Background: Applying the switch from presumptive treatment of malaria to new policies of anti-malarial prescriptions restricted to parasitologically-confirmed cases is a still unsolved challenge. Pragmatic studies can provide data on consequences of such a switch. In order to assess whether restricting anti-malarials to rapid diagnostic test (RDT)-confirmed cases in children of between five and 15 years of age is consistent with an adequate management of fevers, a school-based study was performed in Allada, Benin.
Methods: Children in the index group (with fever and a negative RDT) and the matched control group (without fever and a negative RDT) were not prescribed anti-malarials and actively followed-up during 14 days. Blood smears were collected at each assessment. Self-medication with chloroquine and quinine was assessed with blood spots. Malaria attacks during the follow-up were defined by persistent or recurrent fever concomitant to a positive malaria test.
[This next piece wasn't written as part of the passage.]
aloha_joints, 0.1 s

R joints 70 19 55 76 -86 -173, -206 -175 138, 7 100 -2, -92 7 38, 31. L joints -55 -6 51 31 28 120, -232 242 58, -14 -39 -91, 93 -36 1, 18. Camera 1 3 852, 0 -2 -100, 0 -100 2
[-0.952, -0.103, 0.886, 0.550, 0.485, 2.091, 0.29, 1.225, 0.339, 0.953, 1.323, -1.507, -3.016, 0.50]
Results: 484 children were followed-up (242 in each group). At day 3, fever had disappeared in 94% of children from the index group. The incidence of malaria was similar (five cases in the index group and seven cases in the control group) between groups. Self-medication with chloroquine and quinine in this cohort was uncommon.
Conclusions: Applying a policy of restricting anti-malarials to RDT-confirmed cases is consistent with an adequate management of fevers in this population. Further studies on the management of fever in younger children are of upmost importance.